18 February 2020, 14:26 WIB

Petani Jeruk Malang, Maju dan Sejahtera Bersama Koperasi


Heryadi | Ekonomi

Wisata petik jeruk kini menjadi salah satu ikon wisata di Kota Malang selain wisata petik apel yang lebih dulu melegenda. Ratusan petani jeruk di Kecamatan Dau, Kabupaten Malang, Jawa Timur, kini dapat mendulang pendapatan dari hasil panen jeruk maupun kehadiran wisatawan.

Di balik keberhasilan pengembangan desa itu menjadi sentra tanaman jeruk dan wisata, banyak pihak turut terlibat. Salah satunya adalah koperasi.

Hal itu diakui Sulaiman, 72, salah satu perintis perkebunan jeruk di di Dusun Selokerto, Desa Selorejo, Kecamatan Dau. Ada setidaknya 300 hektar lahan jeruk di desa ini. Sementara di seluruh Kecamatan Dau ada sekitar 700 hektar tanaman jeruk.

Untuk bisa mengembangkan perkebunan jeruk, kata Sulaiman, dia dan anggota kelompok taninya, yakni Kelompok Tani Margomulyo, yang berjumlah 100 orang mendapat dukungan pembiayaan dari koperasi untuk mengembangkan tanaman jeruk di lahan mereka.

"Awalnya mendapat kucuran dana dari KUD (Koperasi Unit Desa). Petani diberi pinjaman satu tahun Setelah satu tahun pinjam lagi. Itu sampai tahun 2000 gak keluar lagi. Saya masuk Kanindo. Pinjem per hektar. Satu hektar mendapat Rp10 juta. Lalu kembalinya Rp11 juta," tutur Sulaiman.

Kanindo atau Koperasi Agro Niaga Indonesia adalah koperasi syariah yang bergerak di bidang simpan pinjam. Koperasi ini memiliki ratusan anggota di wilayah Kabupaten Malang.

Sulaiman menuturkan bahwa petani membutuhkan dana besar untuk mengembangkan tanaman jeruk. Dana itu digunakan untuk membeli bibit, pupuk dan tenaga kerja. "Modal besar.

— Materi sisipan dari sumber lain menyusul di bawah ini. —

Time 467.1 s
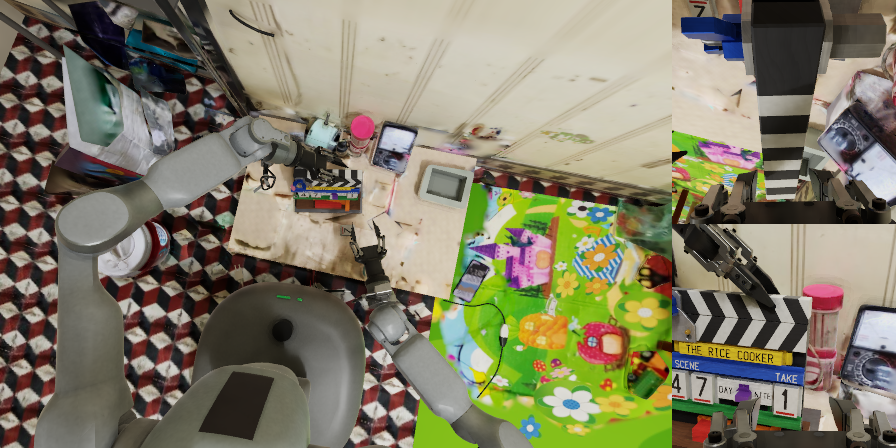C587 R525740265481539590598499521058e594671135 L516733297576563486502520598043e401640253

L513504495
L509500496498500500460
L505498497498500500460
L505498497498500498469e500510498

Satu hektar bisa menghabiskan dana Rp40-50 juta," tutur Sulaiman yang memiliki kebun jeruk seluas 10 hektar.

Namun jerih payah tersebut terbayar saat panen. Setidaknya Sulaiman bisa mengantongi Rp150 juta per hektar setiap kali panen. Pendapatan itu bisa lebih besar lagi jika harga jeruk sedang mahal.

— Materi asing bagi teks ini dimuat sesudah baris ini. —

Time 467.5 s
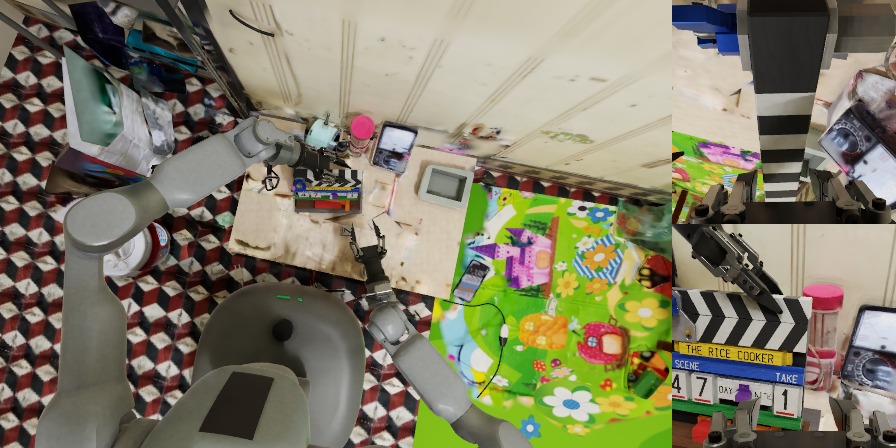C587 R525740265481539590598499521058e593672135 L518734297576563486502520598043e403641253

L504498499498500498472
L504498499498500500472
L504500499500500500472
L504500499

Manfaat kehadiran koperasi juga dirasakan H. Imron Rosyadi, (56), seorang petani apel di Desa Madiredo, Kecamatan Pujon, Kabupaten Malang. Sejak mengenal Koperasi Kanindo Syariah pada 2003, Imron terus mengandalkan pembiayaan dari koperasi untuk mengembangkan perkebunan apelnya yang luasnya 2 ha.

Dia mengakui kemudahan yang diberikan koperasi membuatnya tidak tertarik untuk meminjam ke bank atau sumber pembiayaan lainnya. Tahun lalu, Imron meminjam Rp50 juta dari.

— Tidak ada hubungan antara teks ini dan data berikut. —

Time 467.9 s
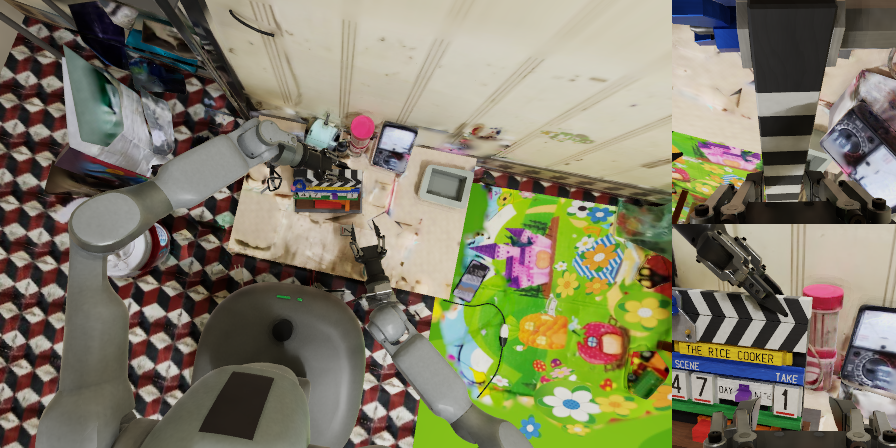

Sementara itu, Rumiah, 50, warga Desa Pujon Kidul, Kecamatan Pujon, berhasil mengembangkan usaha sapi perahnya dari satu ekor sapi menjadi 20 ekor setelah meminjam dari Kanindo Syariah. Rumiah mengatakan selain untuk biaya perawatan sapi, pinjaman juga digunakan untuk membeli sapi.

Untuk pembayaran, Rumiah mengandalkan pendapatan susu perah sapi miliknya. Dari 20 ekor sapi, dia bisa mendapatkan susu sebanyak 200 liter yang dijual ke koperasi susu dengan harga Rp6000 per liter.

Direktur Kanindo Syariah Umar Zaini mengatakan kemampuan bayar para petani dan peternak yang menjadi anggota koperasinya cukup bagus. "Kemampuan bayar petani lancar. Biasanya pembayaran setelah panen. Tunggakan sekitar 5%," tutur Umar.

Kanindo Syariah yang berdiri pada 1998 saat ini memiliki 15 ribu anggota. Aset yang mereka kelola mencapai Rp45 miliar.

Kanindo Syariah sendiri awalnya mendapatkan kucuran dana bergulir dari Lembaga Pengelola Dana Bergulir (LPDB) Kementerian Koperasi dan UKM. Namun seiring peningkatan aset mereka, koperasi ini tidak lagi mengajukan pinjaman ke LPDB. "Sudah tidak pinjam lagi karena dana mencukupi," jelas Umar.

Direktur Utama LPDB Braman Setyo mengatakan peranan koperasi yang ditunjukkan pada para petani jeruk dan apel di Kecamatan Dau menunjukkan peran penting koperasi dalam menyukseskan anggota-anggotanya.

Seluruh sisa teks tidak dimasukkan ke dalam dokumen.